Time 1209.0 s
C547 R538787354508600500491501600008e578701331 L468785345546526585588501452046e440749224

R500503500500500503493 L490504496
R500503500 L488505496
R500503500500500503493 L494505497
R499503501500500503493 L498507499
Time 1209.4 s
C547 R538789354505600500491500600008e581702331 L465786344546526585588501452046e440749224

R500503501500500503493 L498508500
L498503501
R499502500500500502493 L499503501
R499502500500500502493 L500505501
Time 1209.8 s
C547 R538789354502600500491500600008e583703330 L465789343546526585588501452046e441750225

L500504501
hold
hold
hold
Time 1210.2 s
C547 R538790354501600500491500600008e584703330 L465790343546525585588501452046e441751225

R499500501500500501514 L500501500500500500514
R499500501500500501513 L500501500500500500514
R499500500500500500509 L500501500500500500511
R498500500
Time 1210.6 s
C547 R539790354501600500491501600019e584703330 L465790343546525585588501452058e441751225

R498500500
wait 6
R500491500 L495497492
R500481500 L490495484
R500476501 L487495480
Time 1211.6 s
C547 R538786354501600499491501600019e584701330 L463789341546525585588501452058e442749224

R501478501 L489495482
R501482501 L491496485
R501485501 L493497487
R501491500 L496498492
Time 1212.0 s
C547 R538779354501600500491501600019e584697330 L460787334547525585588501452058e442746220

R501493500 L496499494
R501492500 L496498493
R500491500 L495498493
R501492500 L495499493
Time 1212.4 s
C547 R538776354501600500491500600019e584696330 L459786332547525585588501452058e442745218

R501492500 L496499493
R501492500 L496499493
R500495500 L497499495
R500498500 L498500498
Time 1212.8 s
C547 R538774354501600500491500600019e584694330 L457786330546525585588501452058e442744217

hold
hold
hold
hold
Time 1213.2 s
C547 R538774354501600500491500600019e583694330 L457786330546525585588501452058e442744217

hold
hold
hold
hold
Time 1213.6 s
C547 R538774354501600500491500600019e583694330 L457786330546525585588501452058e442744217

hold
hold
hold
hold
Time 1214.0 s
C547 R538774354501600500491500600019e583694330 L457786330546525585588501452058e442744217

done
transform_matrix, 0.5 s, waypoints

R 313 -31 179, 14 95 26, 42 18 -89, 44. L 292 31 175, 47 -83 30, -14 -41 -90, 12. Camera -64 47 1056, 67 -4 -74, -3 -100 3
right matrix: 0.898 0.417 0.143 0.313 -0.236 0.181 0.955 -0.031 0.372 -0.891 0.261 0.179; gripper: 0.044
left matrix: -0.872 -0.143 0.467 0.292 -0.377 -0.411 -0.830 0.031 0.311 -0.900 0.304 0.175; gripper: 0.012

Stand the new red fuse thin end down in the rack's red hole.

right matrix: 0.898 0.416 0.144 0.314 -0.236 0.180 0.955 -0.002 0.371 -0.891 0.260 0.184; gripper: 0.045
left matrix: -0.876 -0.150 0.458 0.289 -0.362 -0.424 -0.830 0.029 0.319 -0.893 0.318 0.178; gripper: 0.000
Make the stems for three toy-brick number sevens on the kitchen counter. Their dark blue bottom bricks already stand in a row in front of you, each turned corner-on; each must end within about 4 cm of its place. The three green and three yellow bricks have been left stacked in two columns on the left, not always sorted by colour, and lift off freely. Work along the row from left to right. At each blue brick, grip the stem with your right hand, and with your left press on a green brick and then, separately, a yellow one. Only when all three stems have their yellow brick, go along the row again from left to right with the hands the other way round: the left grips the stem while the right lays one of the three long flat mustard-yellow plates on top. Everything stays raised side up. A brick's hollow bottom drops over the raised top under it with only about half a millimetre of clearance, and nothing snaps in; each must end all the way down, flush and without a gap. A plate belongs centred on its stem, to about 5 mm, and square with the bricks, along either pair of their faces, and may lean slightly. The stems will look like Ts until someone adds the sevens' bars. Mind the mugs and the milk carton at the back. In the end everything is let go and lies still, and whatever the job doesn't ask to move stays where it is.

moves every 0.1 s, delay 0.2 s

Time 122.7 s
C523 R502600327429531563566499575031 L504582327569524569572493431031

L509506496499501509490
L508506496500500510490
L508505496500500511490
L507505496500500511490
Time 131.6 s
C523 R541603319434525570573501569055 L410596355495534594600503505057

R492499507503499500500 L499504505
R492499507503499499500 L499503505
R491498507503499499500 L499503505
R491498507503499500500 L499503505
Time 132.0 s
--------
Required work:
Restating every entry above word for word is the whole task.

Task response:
Time 1209.0 s
C547 R538787354508600500491501600008e578701331 L468785345546526585588501452046e440749224

R500503500500500503493 L490504496
R500503500 L488505496
R500503500500500503493 L494505497
R499503501500500503493 L498507499
Time 1209.4 s
C547 R538789354505600500491500600008e581702331 L465786344546526585588501452046e440749224

R500503501500500503493 L498508500
L498503501
R499502500500500502493 L499503501
R499502500500500502493 L500505501
Time 1209.8 s
C547 R538789354502600500491500600008e583703330 L465789343546526585588501452046e441750225

L500504501
hold
hold
hold
Time 1210.2 s
C547 R538790354501600500491500600008e584703330 L465790343546525585588501452046e441751225

R499500501500500501514 L500501500500500500514
R499500501500500501513 L500501500500500500514
R499500500500500500509 L500501500500500500511
R498500500
Time 1210.6 s
C547 R539790354501600500491501600019e584703330 L465790343546525585588501452058e441751225

R498500500
wait 6
R500491500 L495497492
R500481500 L490495484
R500476501 L487495480
Time 1211.6 s
C547 R538786354501600499491501600019e584701330 L463789341546525585588501452058e442749224

R501478501 L489495482
R501482501 L491496485
R501485501 L493497487
R501491500 L496498492
Time 1212.0 s
C547 R538779354501600500491501600019e584697330 L460787334547525585588501452058e442746220

R501493500 L496499494
R501492500 L496498493
R500491500 L495498493
R501492500 L495499493
Time 1212.4 s
C547 R538776354501600500491500600019e584696330 L459786332547525585588501452058e442745218

R501492500 L496499493
R501492500 L496499493
R500495500 L497499495
R500498500 L498500498
Time 1212.8 s
C547 R538774354501600500491500600019e584694330 L457786330546525585588501452058e442744217

hold
hold
hold
hold
Time 1213.2 s
C547 R538774354501600500491500600019e583694330 L457786330546525585588501452058e442744217

hold
hold
hold
hold
Time 1213.6 s
C547 R538774354501600500491500600019e583694330 L457786330546525585588501452058e442744217

hold
hold
hold
hold
Time 1214.0 s
C547 R538774354501600500491500600019e583694330 L457786330546525585588501452058e442744217

done
transform_matrix, 0.5 s, waypoints

R 313 -31 179, 14 95 26, 42 18 -89, 44. L 292 31 175, 47 -83 30, -14 -41 -90, 12. Camera -64 47 1056, 67 -4 -74, -3 -100 3
right matrix: 0.898 0.417 0.143 0.313 -0.236 0.181 0.955 -0.031 0.372 -0.891 0.261 0.179; gripper: 0.044
left matrix: -0.872 -0.143 0.467 0.292 -0.377 -0.411 -0.830 0.031 0.311 -0.900 0.304 0.175; gripper: 0.012

Stand the new red fuse thin end down in the rack's red hole.

right matrix: 0.898 0.416 0.144 0.314 -0.236 0.180 0.955 -0.002 0.371 -0.891 0.260 0.184; gripper: 0.045
left matrix: -0.876 -0.150 0.458 0.289 -0.362 -0.424 -0.830 0.029 0.319 -0.893 0.318 0.178; gripper: 0.000
Make the stems for three toy-brick number sevens on the kitchen counter. Their dark blue bottom bricks already stand in a row in front of you, each turned corner-on; each must end within about 4 cm of its place. The three green and three yellow bricks have been left stacked in two columns on the left, not always sorted by colour, and lift off freely. Work along the row from left to right. At each blue brick, grip the stem with your right hand, and with your left press on a green brick and then, separately, a yellow one. Only when all three stems have their yellow brick, go along the row again from left to right with the hands the other way round: the left grips the stem while the right lays one of the three long flat mustard-yellow plates on top. Everything stays raised side up. A brick's hollow bottom drops over the raised top under it with only about half a millimetre of clearance, and nothing snaps in; each must end all the way down, flush and without a gap. A plate belongs centred on its stem, to about 5 mm, and square with the bricks, along either pair of their faces, and may lean slightly. The stems will look like Ts until someone adds the sevens' bars. Mind the mugs and the milk carton at the back. In the end everything is let go and lies still, and whatever the job doesn't ask to move stays where it is.

moves every 0.1 s, delay 0.2 s

Time 122.7 s
C523 R502600327429531563566499575031 L504582327569524569572493431031

L509506496499501509490
L508506496500500510490
L508505496500500511490
L507505496500500511490
Time 131.6 s
C523 R541603319434525570573501569055 L410596355495534594600503505057

R492499507503499500500 L499504505
R492499507503499499500 L499503505
R491498507503499499500 L499503505
R491498507503499500500 L499503505
Time 132.0 s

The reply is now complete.